Among others, the Secretary of the United States Department of Health and Human Services (HHS) has repeatedly pointed out the key role of preparation in reducing pandemic mortality, including as examples research in cell- and DNA-based vaccines, as well as stockpiling available vaccines and antivirals and increasing vaccine manufacturing capacity.

==Planning reports==
Governments and other organizations at many levels and in many places have produced "planning" reports that, among other things, have offered speculation on the mortality rate of an eventual H5N1 pandemic. That speculation has varied widely. One such report stated that "over half a million Americans could die and over 2.3 million could be hospitalized if a moderately severe strain of a pandemic flu virus hits the U.S.". No one knew if "moderately severe" was an accurate guess or not. A report entitled A Killer Flu? projected that, with an assumed (guessed) contraction rate of just 25%, and with a severity rate as low as that of the two lowest severity flu pandemics of the 1900s, a modern influenza A pandemic would cause 180 thousand deaths in the US, while a pandemic equaling the 1918 Spanish flu in level of lethality would cause one million deaths in the US. Again, the report offered no evidence that an emerging H5N1 flu pandemic would be between these figures.

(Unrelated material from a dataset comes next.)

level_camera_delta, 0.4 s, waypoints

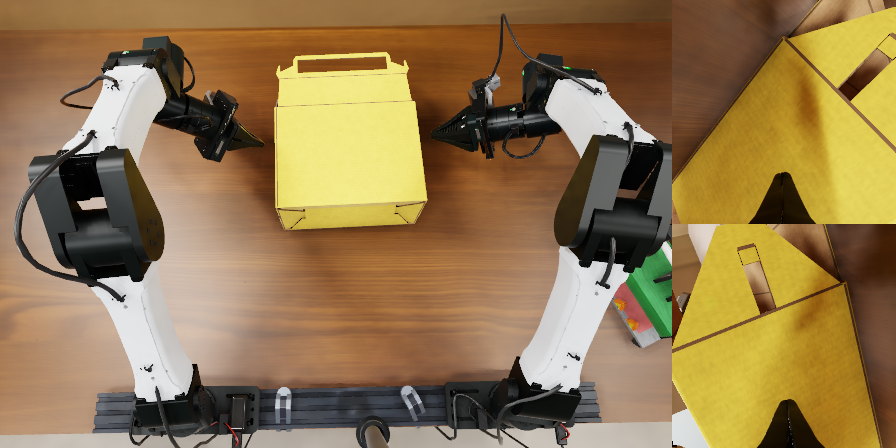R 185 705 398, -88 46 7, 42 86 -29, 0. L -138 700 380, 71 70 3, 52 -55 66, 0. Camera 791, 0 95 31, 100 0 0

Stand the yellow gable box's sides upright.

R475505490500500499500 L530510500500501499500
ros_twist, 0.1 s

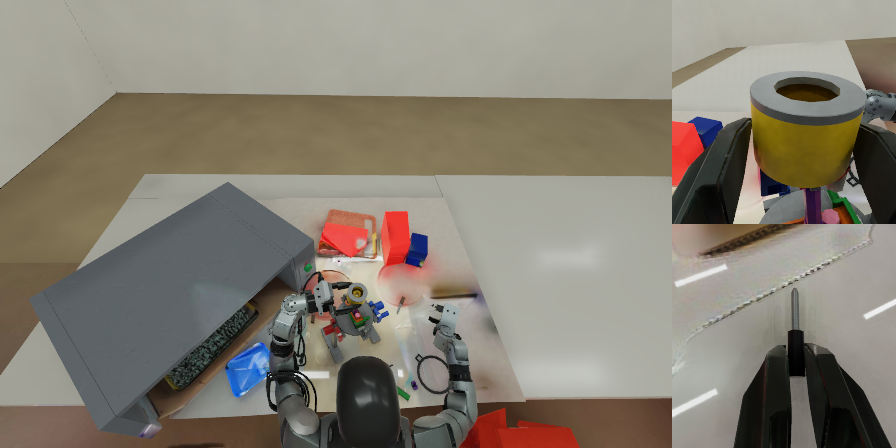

The current avian flu, in humans, is fatal in over 50% of confirmed cases. Yet early projections like those above have assumed that such a lethal avian strain would surely lose genes contributing to its lethality in humans as it made the adaptations necessary for ready transmission in the human population. This optimistic assumption cannot be relied on. As the WHO reported in November 2006, initial outbreaks of an H5N1 pandemic could rival the current lethality of over 50%. Further information necessary to make an accurate projection of initial lethality of an H5N1 pandemic does not exist, as no data was collected that could show the pre-pandemic virulence in any potential flu strain until after the last pandemic of the 20th Century. There is no basis for assuming that an H5N1 pandemic will emerge with only the far lower 1-2% lethality rate of the Spanish flu, once assumed to be a worst-case scenario. There exists no reliable prediction of the mortality rate of an H5N1 pandemic, and it would be irresponsible to confine planning to only optimistic assumptions out of step with the currently observed case fatality ratio.

Although marred by unrealistically low ranges of assumed mortality, the earlier planning reports nevertheless show convincingly that we are not prepared even for a pandemic as severe as the milder pandemics of the past century., let alone the much higher case fatality ratios seen more recently.